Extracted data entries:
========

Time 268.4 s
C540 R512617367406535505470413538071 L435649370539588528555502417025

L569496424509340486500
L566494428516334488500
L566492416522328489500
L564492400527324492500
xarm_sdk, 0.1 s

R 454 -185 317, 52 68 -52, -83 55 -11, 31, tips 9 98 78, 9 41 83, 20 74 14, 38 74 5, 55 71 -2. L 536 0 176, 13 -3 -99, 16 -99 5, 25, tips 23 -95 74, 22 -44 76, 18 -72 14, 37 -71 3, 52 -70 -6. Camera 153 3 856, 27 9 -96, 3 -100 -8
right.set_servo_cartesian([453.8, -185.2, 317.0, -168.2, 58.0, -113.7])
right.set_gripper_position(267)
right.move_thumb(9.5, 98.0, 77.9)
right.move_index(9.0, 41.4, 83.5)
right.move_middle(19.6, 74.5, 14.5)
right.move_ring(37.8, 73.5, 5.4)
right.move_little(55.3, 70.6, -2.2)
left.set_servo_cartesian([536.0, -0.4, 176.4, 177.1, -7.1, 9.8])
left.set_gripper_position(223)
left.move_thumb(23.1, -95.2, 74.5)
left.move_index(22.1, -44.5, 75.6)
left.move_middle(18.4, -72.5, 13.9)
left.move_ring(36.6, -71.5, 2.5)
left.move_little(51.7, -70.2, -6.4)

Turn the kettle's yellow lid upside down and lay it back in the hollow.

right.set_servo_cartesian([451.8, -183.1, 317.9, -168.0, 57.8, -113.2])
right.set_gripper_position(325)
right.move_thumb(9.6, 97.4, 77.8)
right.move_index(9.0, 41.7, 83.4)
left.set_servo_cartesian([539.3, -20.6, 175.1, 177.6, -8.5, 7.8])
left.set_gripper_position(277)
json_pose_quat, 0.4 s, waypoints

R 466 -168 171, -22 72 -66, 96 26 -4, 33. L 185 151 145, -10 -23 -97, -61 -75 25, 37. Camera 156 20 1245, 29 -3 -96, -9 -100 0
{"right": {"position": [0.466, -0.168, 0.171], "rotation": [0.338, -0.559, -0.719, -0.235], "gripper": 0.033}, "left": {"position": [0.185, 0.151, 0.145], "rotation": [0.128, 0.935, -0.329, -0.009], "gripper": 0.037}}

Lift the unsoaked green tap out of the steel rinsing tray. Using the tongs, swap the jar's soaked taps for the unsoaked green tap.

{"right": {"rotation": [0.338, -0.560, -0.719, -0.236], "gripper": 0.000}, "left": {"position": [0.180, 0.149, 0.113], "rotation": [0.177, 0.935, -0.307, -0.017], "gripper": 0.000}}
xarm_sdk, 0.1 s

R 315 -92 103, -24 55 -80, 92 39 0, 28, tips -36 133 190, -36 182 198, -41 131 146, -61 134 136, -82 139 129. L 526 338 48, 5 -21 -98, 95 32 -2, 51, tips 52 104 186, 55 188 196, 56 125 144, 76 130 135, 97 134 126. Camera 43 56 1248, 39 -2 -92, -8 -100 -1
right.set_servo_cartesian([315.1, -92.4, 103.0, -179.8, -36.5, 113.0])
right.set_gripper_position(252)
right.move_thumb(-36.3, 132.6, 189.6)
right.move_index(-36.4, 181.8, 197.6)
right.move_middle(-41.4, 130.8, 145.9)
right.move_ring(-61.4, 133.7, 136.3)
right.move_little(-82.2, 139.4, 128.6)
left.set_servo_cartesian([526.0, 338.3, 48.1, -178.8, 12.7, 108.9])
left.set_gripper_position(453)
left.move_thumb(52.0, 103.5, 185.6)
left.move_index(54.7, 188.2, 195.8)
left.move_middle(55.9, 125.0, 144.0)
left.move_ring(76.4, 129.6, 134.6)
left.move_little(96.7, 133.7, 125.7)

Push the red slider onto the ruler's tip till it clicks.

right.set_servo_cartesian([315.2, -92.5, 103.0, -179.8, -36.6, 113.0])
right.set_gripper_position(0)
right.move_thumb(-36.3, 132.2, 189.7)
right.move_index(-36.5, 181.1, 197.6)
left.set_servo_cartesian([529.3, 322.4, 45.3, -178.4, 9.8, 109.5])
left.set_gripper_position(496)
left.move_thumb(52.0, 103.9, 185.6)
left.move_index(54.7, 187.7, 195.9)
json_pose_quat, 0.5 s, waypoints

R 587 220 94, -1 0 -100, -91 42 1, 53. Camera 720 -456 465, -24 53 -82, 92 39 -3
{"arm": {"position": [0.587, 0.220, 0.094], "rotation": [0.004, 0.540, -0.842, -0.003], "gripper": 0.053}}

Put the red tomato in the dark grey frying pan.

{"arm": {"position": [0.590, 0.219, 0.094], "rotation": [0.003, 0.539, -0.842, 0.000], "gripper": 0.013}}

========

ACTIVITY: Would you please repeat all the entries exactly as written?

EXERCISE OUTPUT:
Time 268.4 s
C540 R512617367406535505470413538071 L435649370539588528555502417025

L569496424509340486500
L566494428516334488500
L566492416522328489500
L564492400527324492500
xarm_sdk, 0.1 s

R 454 -185 317, 52 68 -52, -83 55 -11, 31, tips 9 98 78, 9 41 83, 20 74 14, 38 74 5, 55 71 -2. L 536 0 176, 13 -3 -99, 16 -99 5, 25, tips 23 -95 74, 22 -44 76, 18 -72 14, 37 -71 3, 52 -70 -6. Camera 153 3 856, 27 9 -96, 3 -100 -8
right.set_servo_cartesian([453.8, -185.2, 317.0, -168.2, 58.0, -113.7])
right.set_gripper_position(267)
right.move_thumb(9.5, 98.0, 77.9)
right.move_index(9.0, 41.4, 83.5)
right.move_middle(19.6, 74.5, 14.5)
right.move_ring(37.8, 73.5, 5.4)
right.move_little(55.3, 70.6, -2.2)
left.set_servo_cartesian([536.0, -0.4, 176.4, 177.1, -7.1, 9.8])
left.set_gripper_position(223)
left.move_thumb(23.1, -95.2, 74.5)
left.move_index(22.1, -44.5, 75.6)
left.move_middle(18.4, -72.5, 13.9)
left.move_ring(36.6, -71.5, 2.5)
left.move_little(51.7, -70.2, -6.4)

Turn the kettle's yellow lid upside down and lay it back in the hollow.

right.set_servo_cartesian([451.8, -183.1, 317.9, -168.0, 57.8, -113.2])
right.set_gripper_position(325)
right.move_thumb(9.6, 97.4, 77.8)
right.move_index(9.0, 41.7, 83.4)
left.set_servo_cartesian([539.3, -20.6, 175.1, 177.6, -8.5, 7.8])
left.set_gripper_position(277)
json_pose_quat, 0.4 s, waypoints

R 466 -168 171, -22 72 -66, 96 26 -4, 33. L 185 151 145, -10 -23 -97, -61 -75 25, 37. Camera 156 20 1245, 29 -3 -96, -9 -100 0
{"right": {"position": [0.466, -0.168, 0.171], "rotation": [0.338, -0.559, -0.719, -0.235], "gripper": 0.033}, "left": {"position": [0.185, 0.151, 0.145], "rotation": [0.128, 0.935, -0.329, -0.009], "gripper": 0.037}}

Lift the unsoaked green tap out of the steel rinsing tray. Using the tongs, swap the jar's soaked taps for the unsoaked green tap.

{"right": {"rotation": [0.338, -0.560, -0.719, -0.236], "gripper": 0.000}, "left": {"position": [0.180, 0.149, 0.113], "rotation": [0.177, 0.935, -0.307, -0.017], "gripper": 0.000}}
xarm_sdk, 0.1 s

R 315 -92 103, -24 55 -80, 92 39 0, 28, tips -36 133 190, -36 182 198, -41 131 146, -61 134 136, -82 139 129. L 526 338 48, 5 -21 -98, 95 32 -2, 51, tips 52 104 186, 55 188 196, 56 125 144, 76 130 135, 97 134 126. Camera 43 56 1248, 39 -2 -92, -8 -100 -1
right.set_servo_cartesian([315.1, -92.4, 103.0, -179.8, -36.5, 113.0])
right.set_gripper_position(252)
right.move_thumb(-36.3, 132.6, 189.6)
right.move_index(-36.4, 181.8, 197.6)
right.move_middle(-41.4, 130.8, 145.9)
right.move_ring(-61.4, 133.7, 136.3)
right.move_little(-82.2, 139.4, 128.6)
left.set_servo_cartesian([526.0, 338.3, 48.1, -178.8, 12.7, 108.9])
left.set_gripper_position(453)
left.move_thumb(52.0, 103.5, 185.6)
left.move_index(54.7, 188.2, 195.8)
left.move_middle(55.9, 125.0, 144.0)
left.move_ring(76.4, 129.6, 134.6)
left.move_little(96.7, 133.7, 125.7)

Push the red slider onto the ruler's tip till it clicks.

right.set_servo_cartesian([315.2, -92.5, 103.0, -179.8, -36.6, 113.0])
right.set_gripper_position(0)
right.move_thumb(-36.3, 132.2, 189.7)
right.move_index(-36.5, 181.1, 197.6)
left.set_servo_cartesian([529.3, 322.4, 45.3, -178.4, 9.8, 109.5])
left.set_gripper_position(496)
left.move_thumb(52.0, 103.9, 185.6)
left.move_index(54.7, 187.7, 195.9)
json_pose_quat, 0.5 s, waypoints

R 587 220 94, -1 0 -100, -91 42 1, 53. Camera 720 -456 465, -24 53 -82, 92 39 -3
{"arm": {"position": [0.587, 0.220, 0.094], "rotation": [0.004, 0.540, -0.842, -0.003], "gripper": 0.053}}

Put the red tomato in the dark grey frying pan.

{"arm": {"position": [0.590, 0.219, 0.094], "rotation": [0.003, 0.539, -0.842, 0.000], "gripper": 0.013}}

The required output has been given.